Tocó la puerta, y al escuchar «pase» entraron. Dentro lo esperaba un hombre de unos cuarenta años, pelo negro azabache y unas grandes gafas que le ocupaban casi toda la cara. Era bastante corpulento y muy alto, esto pudo comprobarlo cuando se puso en pie para darle la mano a su padre. El director volvió a sentarse, se quitó las gigantescas gafas y se masajeo la sien, acto seguido volvió a ponerse las gafas.
—He estado mirando tus notas hasta ahora, eres un buen estudiante. —El director apartó la mirada de los folios que tenía delante y lo miró directamente; tenía los ojos oscuros, casi negros.
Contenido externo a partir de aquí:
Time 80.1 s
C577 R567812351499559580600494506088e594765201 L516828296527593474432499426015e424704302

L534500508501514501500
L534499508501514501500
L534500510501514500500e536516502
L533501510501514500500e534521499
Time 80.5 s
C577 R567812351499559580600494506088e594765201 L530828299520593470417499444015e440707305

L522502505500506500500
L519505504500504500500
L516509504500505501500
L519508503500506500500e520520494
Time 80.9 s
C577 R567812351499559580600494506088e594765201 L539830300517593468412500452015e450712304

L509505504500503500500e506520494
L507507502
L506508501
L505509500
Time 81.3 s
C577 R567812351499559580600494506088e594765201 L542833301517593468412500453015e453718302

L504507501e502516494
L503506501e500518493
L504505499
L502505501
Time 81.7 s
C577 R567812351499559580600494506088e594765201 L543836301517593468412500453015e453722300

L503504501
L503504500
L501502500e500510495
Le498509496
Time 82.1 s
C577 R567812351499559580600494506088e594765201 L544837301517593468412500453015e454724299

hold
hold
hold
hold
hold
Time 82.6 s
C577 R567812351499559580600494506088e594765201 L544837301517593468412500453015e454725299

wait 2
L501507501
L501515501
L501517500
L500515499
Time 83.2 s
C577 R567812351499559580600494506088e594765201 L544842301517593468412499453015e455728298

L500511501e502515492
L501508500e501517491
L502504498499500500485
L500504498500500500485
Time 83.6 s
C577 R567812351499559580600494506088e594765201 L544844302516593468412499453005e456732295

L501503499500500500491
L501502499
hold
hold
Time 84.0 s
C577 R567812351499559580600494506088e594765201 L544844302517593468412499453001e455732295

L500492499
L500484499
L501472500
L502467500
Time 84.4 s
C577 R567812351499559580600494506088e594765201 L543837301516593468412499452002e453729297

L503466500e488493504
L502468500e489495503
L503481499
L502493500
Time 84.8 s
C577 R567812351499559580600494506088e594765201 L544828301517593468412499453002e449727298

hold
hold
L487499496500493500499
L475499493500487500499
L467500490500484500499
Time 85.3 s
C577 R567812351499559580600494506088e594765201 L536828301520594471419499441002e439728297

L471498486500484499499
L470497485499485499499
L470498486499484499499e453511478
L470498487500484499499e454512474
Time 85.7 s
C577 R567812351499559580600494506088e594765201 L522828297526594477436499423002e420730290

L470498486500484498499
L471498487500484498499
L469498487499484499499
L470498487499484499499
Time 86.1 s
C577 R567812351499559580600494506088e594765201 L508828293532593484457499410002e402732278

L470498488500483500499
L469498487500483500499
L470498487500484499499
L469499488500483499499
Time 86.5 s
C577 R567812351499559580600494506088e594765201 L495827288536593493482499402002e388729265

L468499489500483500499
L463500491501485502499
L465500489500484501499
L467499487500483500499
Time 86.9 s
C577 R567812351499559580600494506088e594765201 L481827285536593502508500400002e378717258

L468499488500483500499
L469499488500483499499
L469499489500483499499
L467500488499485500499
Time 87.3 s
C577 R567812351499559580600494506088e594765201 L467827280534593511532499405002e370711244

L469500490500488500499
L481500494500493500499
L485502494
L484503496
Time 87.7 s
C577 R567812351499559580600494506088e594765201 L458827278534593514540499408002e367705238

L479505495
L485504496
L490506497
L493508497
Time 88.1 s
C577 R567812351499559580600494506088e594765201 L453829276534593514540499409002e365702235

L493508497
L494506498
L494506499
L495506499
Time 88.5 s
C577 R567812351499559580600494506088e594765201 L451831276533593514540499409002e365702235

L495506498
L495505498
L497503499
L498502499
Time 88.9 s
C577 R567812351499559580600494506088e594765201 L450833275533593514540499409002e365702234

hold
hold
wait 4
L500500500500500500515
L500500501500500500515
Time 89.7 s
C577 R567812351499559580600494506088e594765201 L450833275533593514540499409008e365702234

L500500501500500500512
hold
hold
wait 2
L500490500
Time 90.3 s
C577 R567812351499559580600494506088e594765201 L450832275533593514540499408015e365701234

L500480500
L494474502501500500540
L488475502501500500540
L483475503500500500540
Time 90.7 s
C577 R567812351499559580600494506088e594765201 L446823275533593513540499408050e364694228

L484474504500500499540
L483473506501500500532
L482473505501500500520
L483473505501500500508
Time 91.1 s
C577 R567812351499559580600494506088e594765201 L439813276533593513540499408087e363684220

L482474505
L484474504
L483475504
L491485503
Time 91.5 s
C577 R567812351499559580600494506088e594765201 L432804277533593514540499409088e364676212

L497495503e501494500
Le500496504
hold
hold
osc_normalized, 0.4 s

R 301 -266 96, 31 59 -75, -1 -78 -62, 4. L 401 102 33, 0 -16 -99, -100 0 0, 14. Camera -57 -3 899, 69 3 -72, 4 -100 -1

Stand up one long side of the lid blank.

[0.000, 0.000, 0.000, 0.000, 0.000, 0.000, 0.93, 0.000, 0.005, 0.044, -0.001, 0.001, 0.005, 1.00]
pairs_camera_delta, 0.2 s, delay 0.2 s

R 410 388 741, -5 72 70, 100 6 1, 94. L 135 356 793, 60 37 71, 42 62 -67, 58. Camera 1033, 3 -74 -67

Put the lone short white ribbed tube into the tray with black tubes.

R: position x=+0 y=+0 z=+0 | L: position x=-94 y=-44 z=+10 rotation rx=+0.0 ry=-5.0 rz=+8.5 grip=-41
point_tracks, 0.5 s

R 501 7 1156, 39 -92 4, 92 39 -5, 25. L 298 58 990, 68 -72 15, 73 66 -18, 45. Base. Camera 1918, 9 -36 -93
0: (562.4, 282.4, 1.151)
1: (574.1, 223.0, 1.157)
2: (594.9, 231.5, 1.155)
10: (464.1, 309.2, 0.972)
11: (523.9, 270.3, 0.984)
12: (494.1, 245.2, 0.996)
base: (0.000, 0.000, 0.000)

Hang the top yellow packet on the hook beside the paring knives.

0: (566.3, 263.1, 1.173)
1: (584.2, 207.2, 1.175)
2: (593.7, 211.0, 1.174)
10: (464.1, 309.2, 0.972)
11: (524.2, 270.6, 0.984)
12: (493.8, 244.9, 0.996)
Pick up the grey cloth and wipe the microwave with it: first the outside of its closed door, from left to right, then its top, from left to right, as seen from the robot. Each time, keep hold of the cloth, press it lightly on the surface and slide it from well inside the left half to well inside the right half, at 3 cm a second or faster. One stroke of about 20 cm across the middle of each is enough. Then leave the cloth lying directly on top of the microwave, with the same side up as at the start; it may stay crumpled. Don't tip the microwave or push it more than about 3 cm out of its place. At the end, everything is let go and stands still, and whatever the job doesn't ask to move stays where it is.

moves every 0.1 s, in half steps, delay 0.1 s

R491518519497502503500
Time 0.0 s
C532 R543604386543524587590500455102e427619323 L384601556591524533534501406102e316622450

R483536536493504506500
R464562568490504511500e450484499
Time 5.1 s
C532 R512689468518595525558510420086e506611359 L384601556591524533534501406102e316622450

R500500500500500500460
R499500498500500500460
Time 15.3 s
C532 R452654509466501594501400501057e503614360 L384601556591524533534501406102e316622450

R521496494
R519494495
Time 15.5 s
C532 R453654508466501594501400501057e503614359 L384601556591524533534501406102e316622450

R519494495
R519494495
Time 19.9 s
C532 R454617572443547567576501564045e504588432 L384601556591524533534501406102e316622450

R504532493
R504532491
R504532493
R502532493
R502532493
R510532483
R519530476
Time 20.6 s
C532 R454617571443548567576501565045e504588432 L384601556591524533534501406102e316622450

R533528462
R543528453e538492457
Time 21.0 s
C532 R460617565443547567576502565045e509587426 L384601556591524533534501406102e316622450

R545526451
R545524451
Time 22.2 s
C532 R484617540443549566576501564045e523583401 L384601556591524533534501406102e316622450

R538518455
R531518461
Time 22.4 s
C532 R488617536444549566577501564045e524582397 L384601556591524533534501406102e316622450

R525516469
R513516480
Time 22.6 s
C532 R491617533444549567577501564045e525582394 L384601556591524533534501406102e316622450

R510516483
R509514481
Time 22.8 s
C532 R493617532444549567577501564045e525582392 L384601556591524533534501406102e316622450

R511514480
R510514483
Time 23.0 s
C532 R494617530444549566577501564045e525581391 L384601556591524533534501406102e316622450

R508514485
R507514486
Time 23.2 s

No sabía por qué, pero ese hombre le recordaba a alguien—. Así que dime, ¿qué te ha motivado para correr desnudo por mi instituto?
—¡¿Que has qué?! —gritó su padre mirándolo sorprendido.
—Bueno… es una larga historia —se defendió evitando la dura mirada de su padre.
—Tenemos toda la mañana. —El director se acomodó sobre su sillón y le indicó que podía comenzar, su padre giró su silla para mirarlo por lo que se aclaró la garganta y comenzó.
Un nuevo comienzo
La alarma del móvil lo despertó. Se giró hacia la mesa de noche, cogió el móvil y apagó la alarma; se dio la vuelta y metió la cabeza bajo la almohada. Su primer día de clase en un nuevo instituto, lo que implicaba gente nueva y profesores nuevos. Odiaba la idea de tener que volver a empezar de nuevo con su vida estudiantil, con la vida tan maravillosa que había llevado hasta ahora en su viejo instituto.
¡Estúpido director! Tuvo que robar todos los fondos y huir del país, dejando al instituto en bancarrota. Así que él, y todos los demás estudiantes, tuvieron que ser reubicados en los diferentes institutos y colegios de la ciudad; aunque por suerte, sus dos mejores amigos habían sido admitidos en el Instituto Góngora, al igual que él. Góngora era un instituto público bastante popular por los numerosos alborotos y peleas que ahí se producían; de hecho, había una unidad de antidisturbios de forma habitual en la entrada del instituto para evitar conflictos mayores.
José sacó la cabeza de debajo de la almohada y comenzó a estirarse sin levantarse de la cama, se tumbó bocarriba y miró hacia el techo. Había pedido ir a otro instituto, pero sus padres se negaron en rotundo ya que Góngora era el centro más cercano; además, según su madre, solo tenía que ir allí un año y con sus dos mejores amigos, así que no tenía derecho a protestar. Su madre, siempre tan agradable y comprensiva.
Alargó la mano y cogió el móvil para ver la hora.
—Genial —murmuró para sí mismo.
Era el primer día de clase y llegaría tarde si no cogía el autobús que salía en diez minutos. Con pocas ganas salió de la cama, se vistió, comió y se preparó a la velocidad de la luz.
Nada más salir de su casa se dirigió a la parada del autobús rezando para que este no hubiese pasado aún. Sin embargo, cuando todavía le quedaban unos cien metros para llegar, vio como el autobús estaba parado con unas tres personas haciendo cola para subirse.
—¡Espere! —gritó, subiéndose ante la mirada de los demás pasajeros, que lo habían visto correr como alma que lleva el diablo. El conductor carraspeó y, después que subiese al autobús, cerró la puerta y arrancó sin esperar a que tomase asiento, por lo que tuvo que agarrarse a las barras hasta sentarse en el primer asiento disponible.
El viaje por suerte no duró mucho, y quince minutos más tarde ya estaba bajándose y caminando hacia su nuevo instituto. Por el camino se encontró varios grupos de estudiantes, y mientras unos se abrazaban y preguntaban sobre cómo les había ido el verano, otros discutían sobre qué profesor les tocaría. José suspiró y se paró delante de la entrada para admirar el enorme edificio que se elevaba delante de él.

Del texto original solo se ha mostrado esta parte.